Plume Vapour Private Ltd. v. Union of India [India] [October 01, 2019]
Plume Vapor challenges the government's ordinance banning the sale of e-cigarettes and seeks a stay on the ban's implementation. The government asserts that a stay at this interim stage before affidavits and hearing is inappropriate. In an interim order, the Kolkata High Court refused to stay the ban, but stayed the requirement for sellers to prepare a list of their existing stock of e-cigarettes and submit such stock to authorities for disposal.
(Heard along with a similar challenge from Woke Vapors.)
La Republicana S.A. v. State - Executive Branch [Uruguay] [July 24, 2019]
Compañía Industrial de Tabacos Montepaz S.A. and La Republicana S.A. challenged Decree No. 120/2019, issued by the executive branch, that requires plain packaging of tobacco products. The Court rejected the challenge and found that the decree is not clearly illegitimate, and therefore, the plaintiffs did not meet the required standard. The Court further held that Congress was the appropriate institution to approve plain packaging and impose restrictions on the tobacco industry (done via Law No. 19.723), and therefore, the executive branch did not exceed its authority when it issued Decree No. 120/2019. Additionally, the Court found that even though the implementation timeline might be strict (one year), the industry had prior knowledge given that there was a previous decree and a pending bill in Congress.
Philippine Tobacco Institute v. City of Balanga, et al. [Philippines] [July 22, 2019]
The tobacco industry challenged as unconstitutional and invalid a City of Balanga ordinance making the City's 80-hectare University Town and its 3 kilometer radius tobacco-free, where the sale, use and marketing of tobacco products and e-cigarettes are banned. PTI filed the case on July 31, 2017 and a decision from a Regional Trial Court was issued in July 2018 in favor of the industry. The City is appealing to the Court of Appeals.

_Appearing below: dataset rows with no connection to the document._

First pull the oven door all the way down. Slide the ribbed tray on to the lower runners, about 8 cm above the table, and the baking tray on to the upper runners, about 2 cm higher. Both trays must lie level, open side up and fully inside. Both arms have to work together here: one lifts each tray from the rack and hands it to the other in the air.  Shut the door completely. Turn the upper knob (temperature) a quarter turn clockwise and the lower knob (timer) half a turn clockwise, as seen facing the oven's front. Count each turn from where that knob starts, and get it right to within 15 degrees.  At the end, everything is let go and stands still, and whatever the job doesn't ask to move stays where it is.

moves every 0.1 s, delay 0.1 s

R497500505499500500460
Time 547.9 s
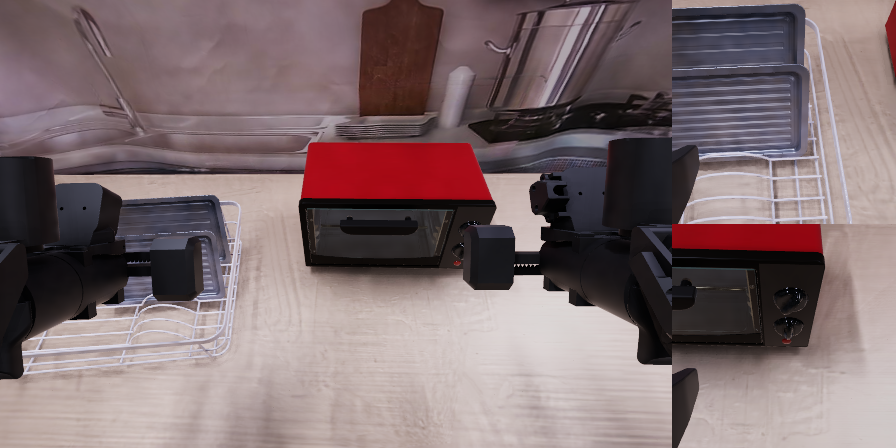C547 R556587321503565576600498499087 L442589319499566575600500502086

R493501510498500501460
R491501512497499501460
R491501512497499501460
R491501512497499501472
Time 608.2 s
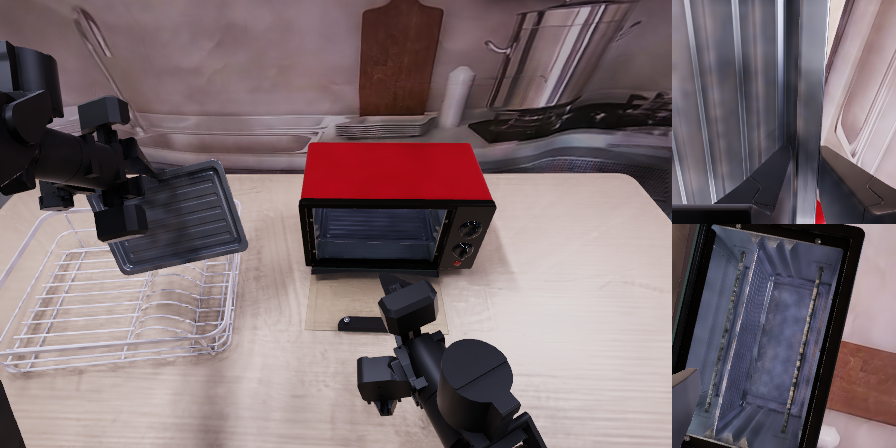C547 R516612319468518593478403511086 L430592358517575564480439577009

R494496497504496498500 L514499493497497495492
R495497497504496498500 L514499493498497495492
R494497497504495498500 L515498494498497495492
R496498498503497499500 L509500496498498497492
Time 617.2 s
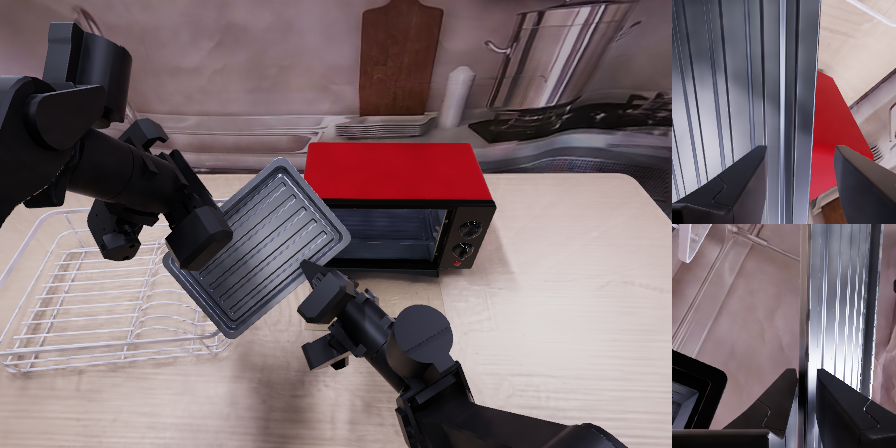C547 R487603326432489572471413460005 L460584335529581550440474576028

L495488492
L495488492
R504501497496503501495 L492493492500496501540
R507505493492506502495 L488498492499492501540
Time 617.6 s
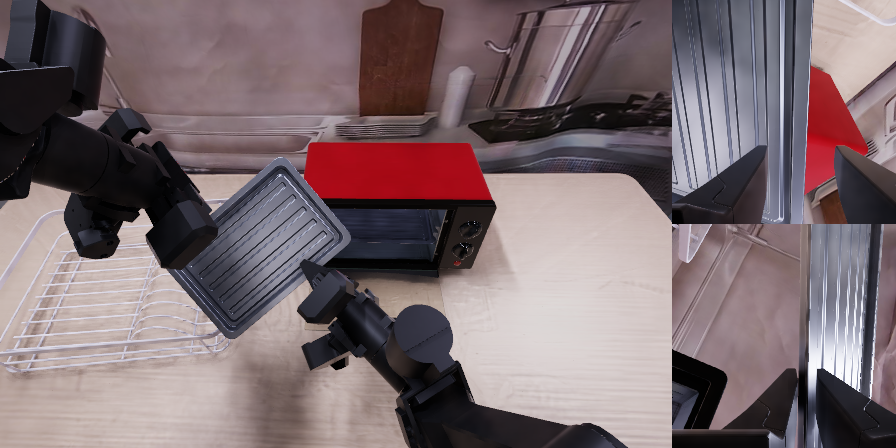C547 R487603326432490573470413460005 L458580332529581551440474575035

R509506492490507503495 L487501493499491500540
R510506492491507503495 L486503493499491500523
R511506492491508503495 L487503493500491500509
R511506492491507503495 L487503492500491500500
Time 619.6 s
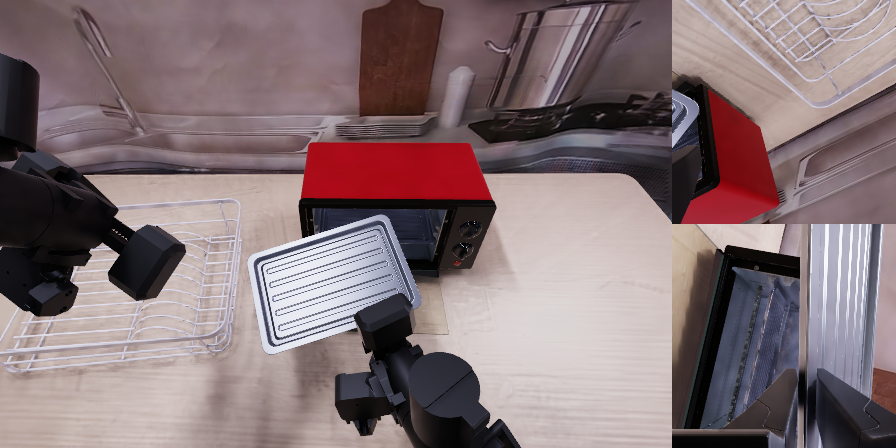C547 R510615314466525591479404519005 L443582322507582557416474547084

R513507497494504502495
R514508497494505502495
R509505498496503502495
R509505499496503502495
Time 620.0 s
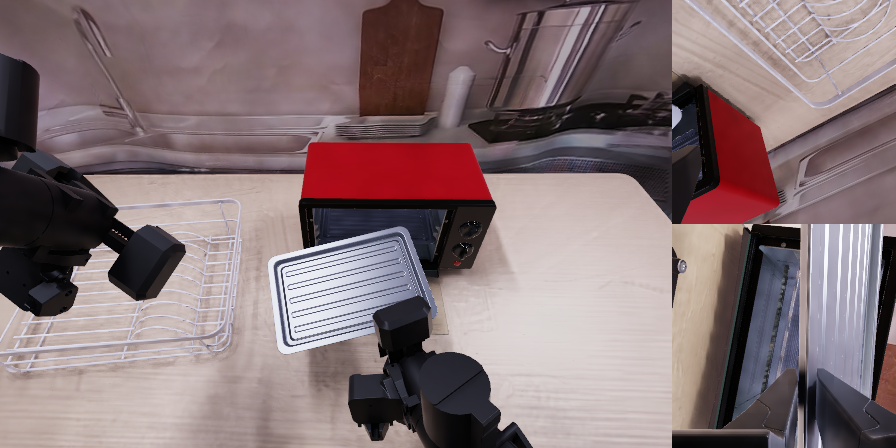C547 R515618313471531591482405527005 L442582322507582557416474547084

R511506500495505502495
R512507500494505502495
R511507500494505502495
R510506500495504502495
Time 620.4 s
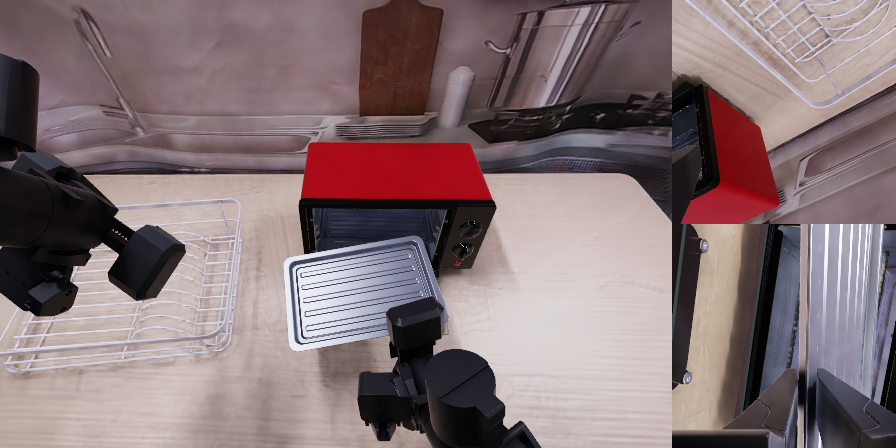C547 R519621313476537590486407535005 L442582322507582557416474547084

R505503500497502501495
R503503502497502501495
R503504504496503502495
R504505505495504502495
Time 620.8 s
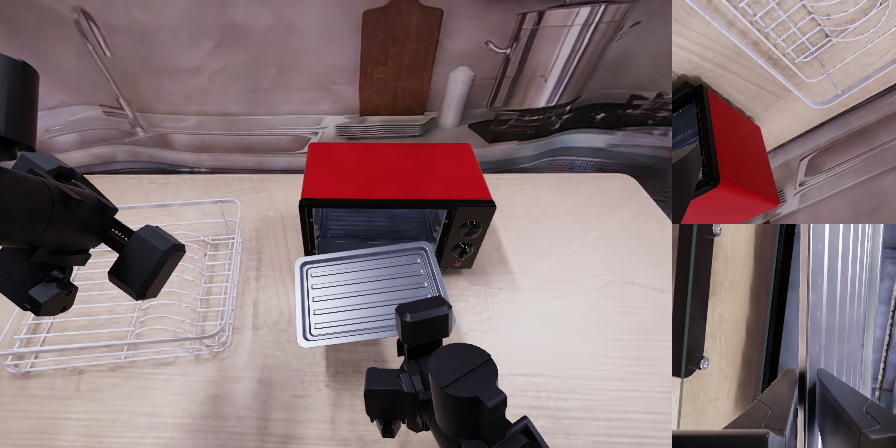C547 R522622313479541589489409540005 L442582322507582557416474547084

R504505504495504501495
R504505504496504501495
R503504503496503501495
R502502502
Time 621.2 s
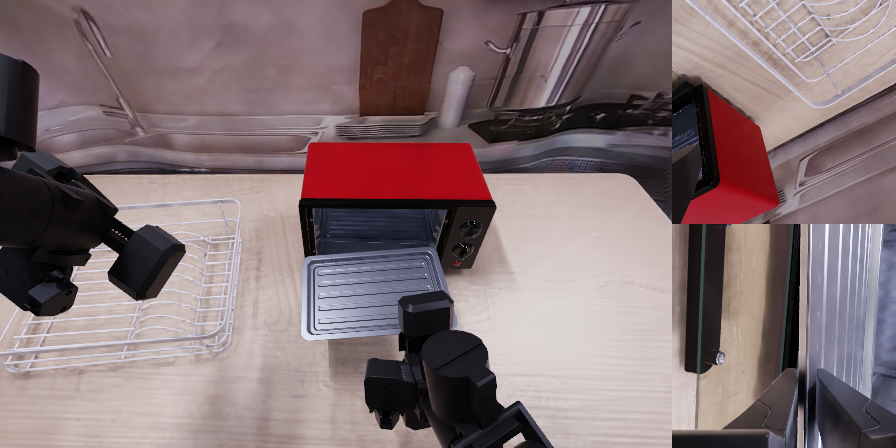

Litejoy International v. Union of India [India] [July 11, 2019]
Litejoy International challenges a Drugs Controller General of India (DCGI) order calling for enforcement of a Ministry of Health and Family Welfare Advisory instructing states to undertake a ban on the sale (including online sale), manufacture, distribution, trade, import and advertisement of e-cigarettes, among other products. On March 18, 2019, a single judge of the Delhi High Court stayed the DCGI order’s implementation, holding that e-cigarettes do not fall within the definition of a ‘drug’, as defined under section 3(b) of the Drugs and Cosmetics Act 1940.
(Heard along with M/S Focus Brands Trading v. Directorate General of Health Services, W.P. (C) 2688/2019 and Piush Ahluwalia v. Union of India, W.P. (C) 2735/2019.)